Smurfit Kappa group chief executive Gary McGann: “Europe is facing a major economic crisis because it is fundamentally uncompetitive and becoming more so by the day.” Photograph: Collins
Smurfit Kappa group chief executive Gary McGann: “Europe is facing a major economic crisis because it is fundamentally uncompetitive and becoming more so by the day.” Photograph: Collins

Aside from the property bubble, what did for Ireland’s economy in the years to the crash was the fundamental loss of cost competitiveness of Irish businesses when benchmarked against their continental peers.

Economist Ronan Lyons outlines on his blog how, relative to other European countries, Ireland's price competitiveness worsened by 12 percentage points between 1999 and 2003 and a further four percentage points in the following years up until the 2008 crash.

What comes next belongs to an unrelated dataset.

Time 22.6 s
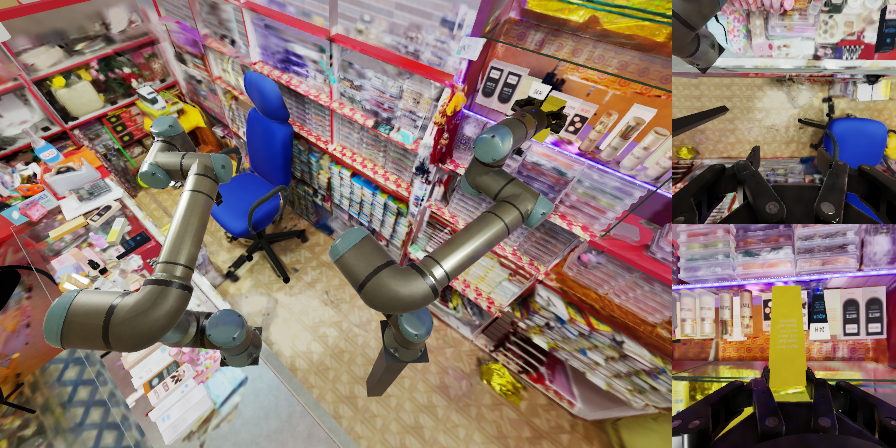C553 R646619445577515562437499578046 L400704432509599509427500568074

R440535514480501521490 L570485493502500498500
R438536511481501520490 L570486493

Have the tables now turned?

Gary McGann, the chief executive of the Smurfit Kappa group (SKG) and former director of Anglo Irish Bank, gave an interesting speech this week to an audience of UK and Irish business leaders in which he focused on Europe's current travails on competitiveness. It is, he said, a "great opportunity" for Ireland. McGann said Europe is faced with a "sinister challenge": "Europe is facing a major economic crisis because it is fundamentally uncompetitive and becoming more so by the day."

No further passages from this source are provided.